Advanced Computing in the Age of AI | Thursday, April 18, 2024

SC17 Takeaways: Machine Learning + HPC = ‘Synthesis Modeling’, and Other Developments 

The annual supercomputing confab, SC17, was held last week in Denver, and there were many important announcements. Stories about science, silicon and systems all vied for attention and center stage at this ~12,000 person event. I’m certain I missed a few important bits and bytes, but here’s my observations from what will go down as one of the most impactful HPC events in recent memory. Please forgive the length of this entry; there was just too much good stuff I want to share. I’ve summarized my key takeaways in the Conclusions section, if you are short on time.

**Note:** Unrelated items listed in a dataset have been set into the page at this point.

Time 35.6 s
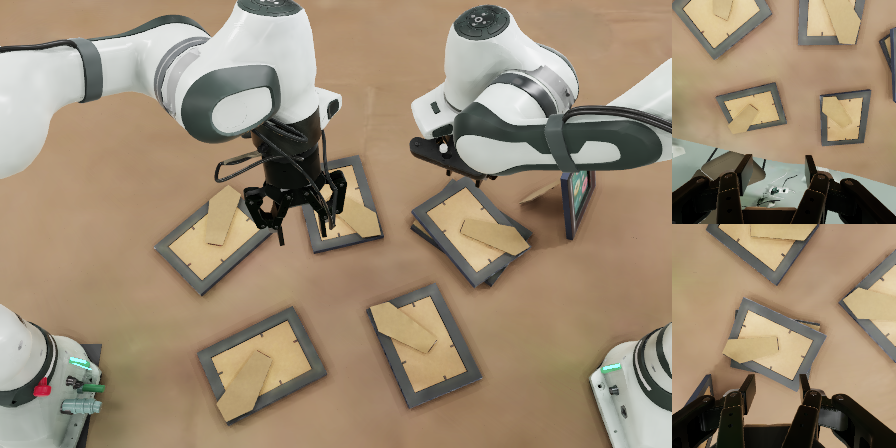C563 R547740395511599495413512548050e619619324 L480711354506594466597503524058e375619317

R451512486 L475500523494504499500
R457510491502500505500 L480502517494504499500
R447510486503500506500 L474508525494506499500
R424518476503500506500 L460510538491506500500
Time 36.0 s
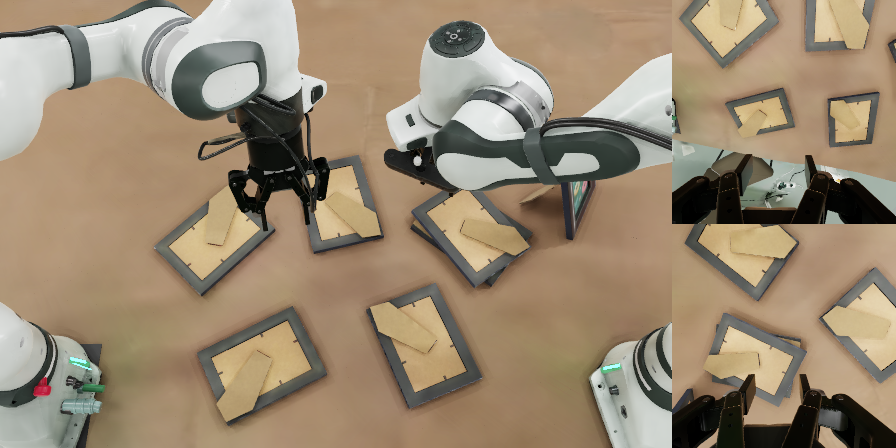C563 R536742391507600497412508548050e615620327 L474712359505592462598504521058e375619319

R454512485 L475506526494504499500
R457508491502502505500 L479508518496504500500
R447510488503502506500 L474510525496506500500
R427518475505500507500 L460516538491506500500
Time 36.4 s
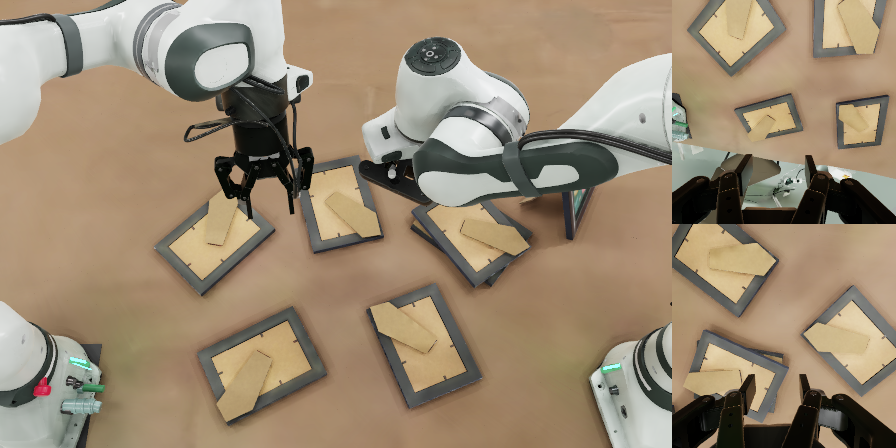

Synthesizing Machine Learning with HPC

The real star of any SC event is the advancements in scientific research and understanding that these monster machines enable.  For me, SC17 will be remembered as the year that large HPC projects began to embrace machine learning as a tool, creating synthesis models that combine traditional numerical simulation with the same ML and AI tools that Google and Facebook use in search and advertising targeting.

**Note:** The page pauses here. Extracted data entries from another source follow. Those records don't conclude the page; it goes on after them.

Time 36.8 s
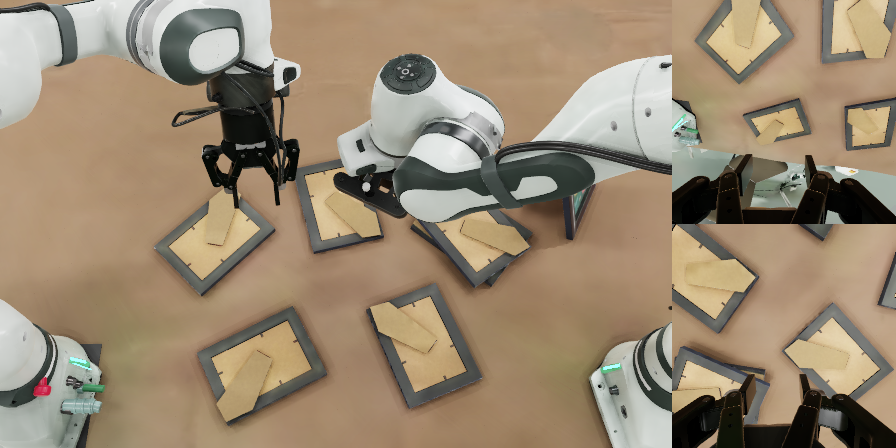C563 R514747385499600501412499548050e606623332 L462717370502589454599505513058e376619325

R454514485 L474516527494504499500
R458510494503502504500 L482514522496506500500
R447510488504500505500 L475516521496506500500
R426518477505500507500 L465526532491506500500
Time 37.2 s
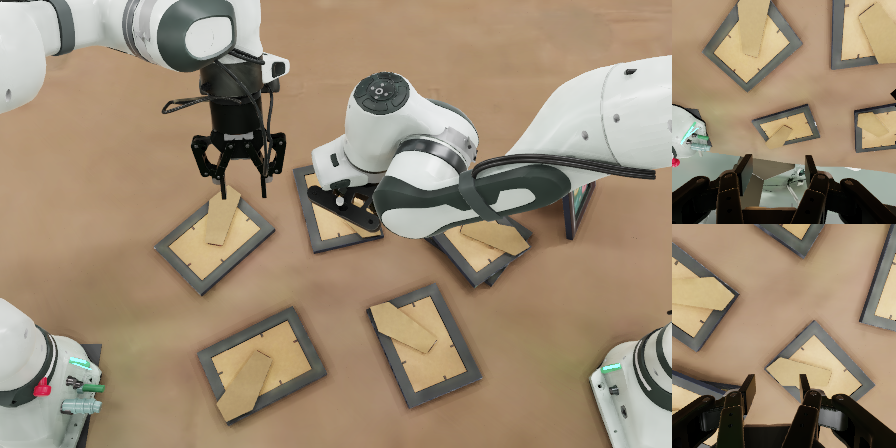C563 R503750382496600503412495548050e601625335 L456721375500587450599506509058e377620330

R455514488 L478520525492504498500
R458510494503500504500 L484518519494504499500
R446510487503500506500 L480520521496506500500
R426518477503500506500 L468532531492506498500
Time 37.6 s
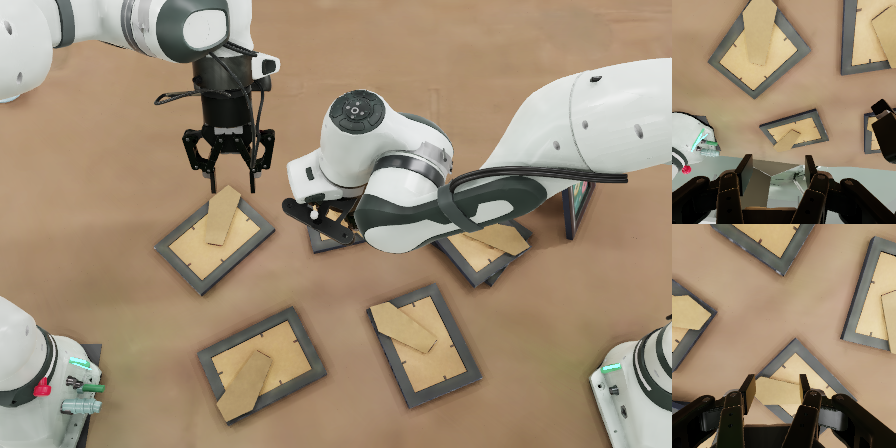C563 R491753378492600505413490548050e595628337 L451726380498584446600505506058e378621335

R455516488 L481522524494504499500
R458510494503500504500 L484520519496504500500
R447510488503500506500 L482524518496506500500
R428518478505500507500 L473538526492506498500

Solutions using ML require a lot less computational horsepower to estimate the result of a simulation, based on millions of sample simulations, than it is to actually calculate the answer.  It’s worth noting that hyperscale computing, which borrowed heavily from HPC, is now providing technology back to the HPC community, providing the same ML frameworks on the same ultra-fast NVIDIA GPUs that supercomputing centers are using for accelerating science using traditional HPC codes.  Every vendor and every supercomputing center at the event highlighted this trend, an approach that could achieve Exa-Flop (1018 floating-point calculations per second) performance and results long before traditional HPC reaches that milestone. You can see my presentation from the show floor on synthesis modeling here.

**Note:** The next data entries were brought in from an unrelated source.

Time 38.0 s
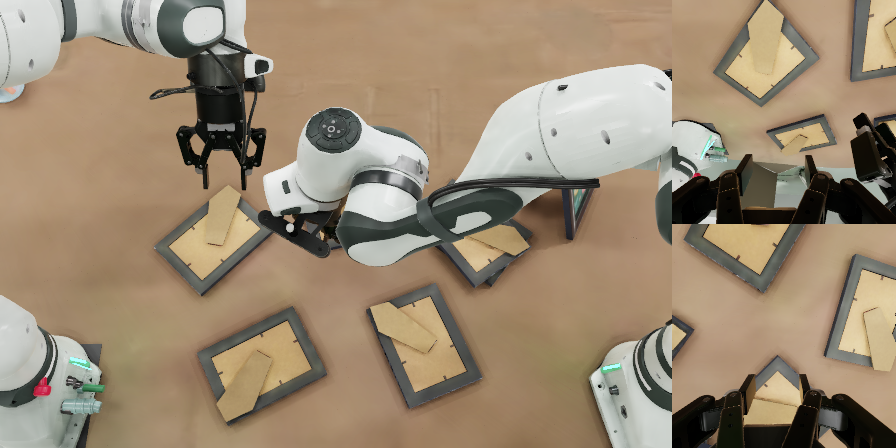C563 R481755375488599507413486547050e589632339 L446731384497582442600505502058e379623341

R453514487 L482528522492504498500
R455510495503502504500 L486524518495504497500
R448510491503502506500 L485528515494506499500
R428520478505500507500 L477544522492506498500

In addition to machine learning, I found the multi-media keynote presentation on the Square Kilometre Array (SKA) to be extremely well crafted and presented. This massive radio telescope is so sensitive it will be able to detect airport radar signals from across the Milky Way galaxy, TV signals, if they exist, from the nearest tens maybe 100 stars, and a cell phone from across the planet.  I suspect that if more people took this much care to explain the value of science, we might find ourselves living in a different and better word. Note that the United States has withdrawn support for the SKA. You can watch the keynote here, although it cannot possibly have the full impact without the >100’ screen.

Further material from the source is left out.